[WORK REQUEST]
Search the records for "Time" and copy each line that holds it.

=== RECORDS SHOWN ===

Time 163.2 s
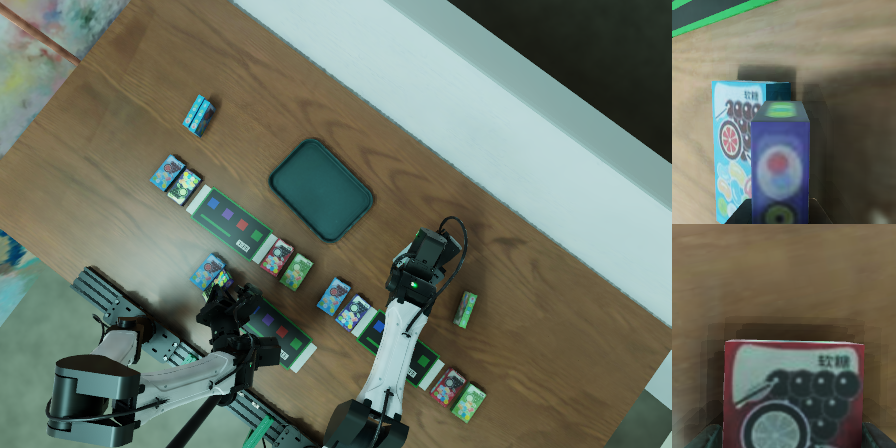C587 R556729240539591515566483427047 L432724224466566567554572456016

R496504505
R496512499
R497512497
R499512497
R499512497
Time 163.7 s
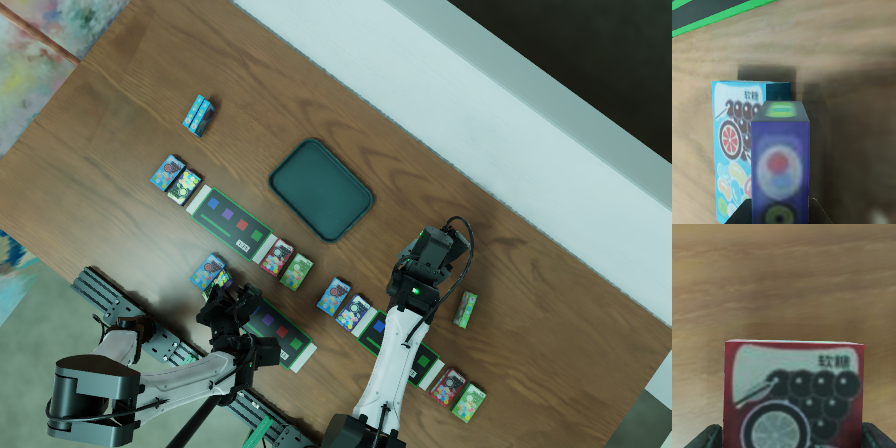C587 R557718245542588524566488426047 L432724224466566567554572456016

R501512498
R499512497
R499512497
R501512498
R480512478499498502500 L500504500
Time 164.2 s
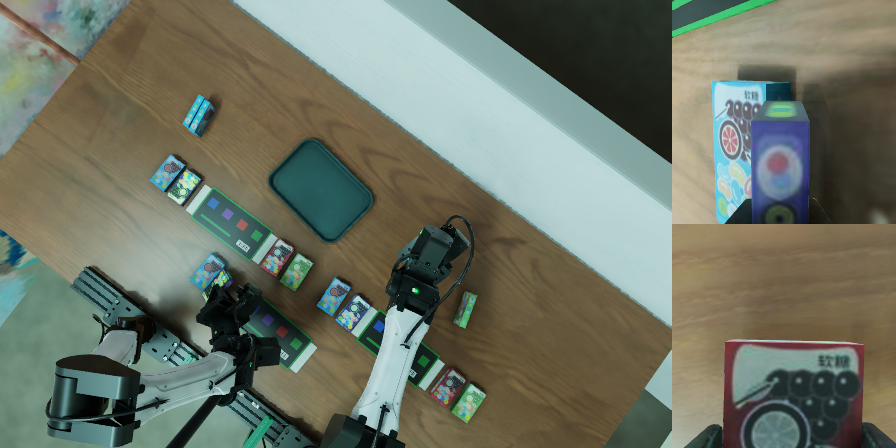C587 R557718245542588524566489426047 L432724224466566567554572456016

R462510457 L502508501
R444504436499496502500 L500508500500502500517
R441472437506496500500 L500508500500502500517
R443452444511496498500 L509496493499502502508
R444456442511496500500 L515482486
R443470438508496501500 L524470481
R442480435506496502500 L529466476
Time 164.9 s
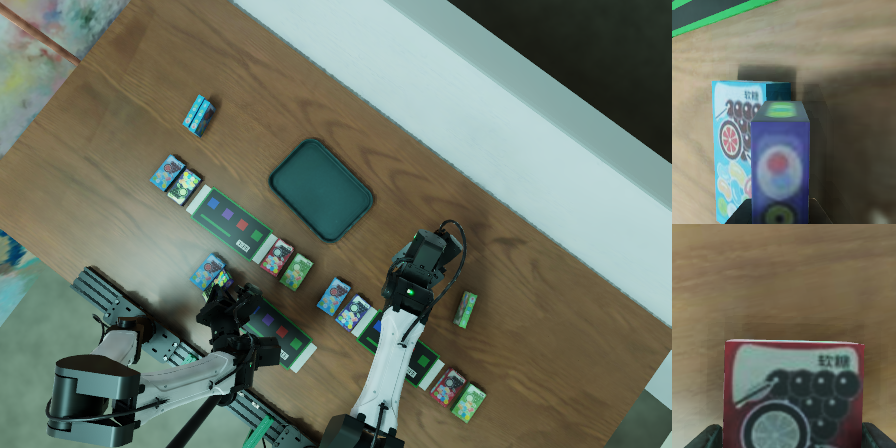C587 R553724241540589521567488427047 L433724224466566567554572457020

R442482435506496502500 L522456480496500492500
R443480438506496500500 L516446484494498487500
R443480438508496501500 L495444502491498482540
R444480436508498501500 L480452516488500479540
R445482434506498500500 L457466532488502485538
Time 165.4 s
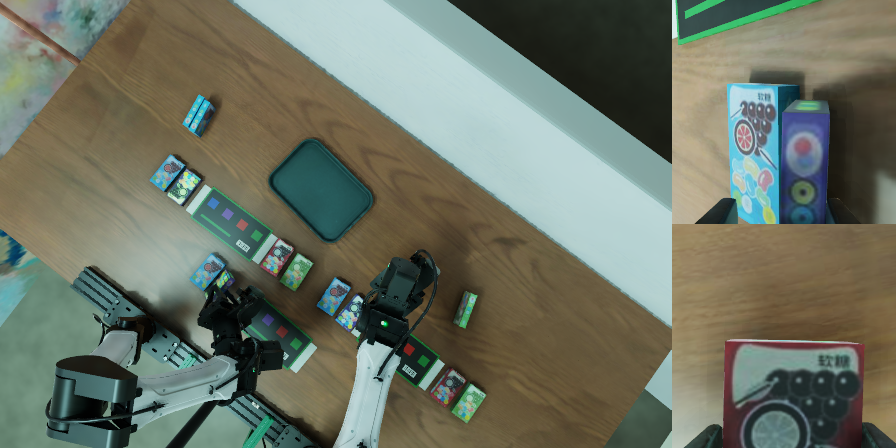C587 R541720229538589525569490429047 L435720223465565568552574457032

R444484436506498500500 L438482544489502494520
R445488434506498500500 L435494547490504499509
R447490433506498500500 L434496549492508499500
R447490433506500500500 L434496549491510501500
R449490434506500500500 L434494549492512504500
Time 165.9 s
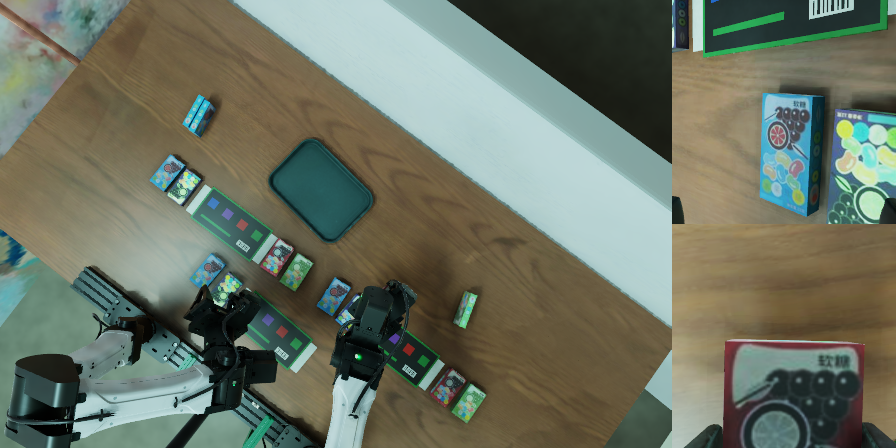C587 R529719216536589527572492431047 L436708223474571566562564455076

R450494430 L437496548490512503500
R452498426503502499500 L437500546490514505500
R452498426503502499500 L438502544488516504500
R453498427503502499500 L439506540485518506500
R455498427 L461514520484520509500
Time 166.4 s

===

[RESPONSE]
Time 163.2 s
Time 163.7 s
Time 164.2 s
Time 164.9 s
Time 165.4 s
Time 165.9 s
Time 166.4 s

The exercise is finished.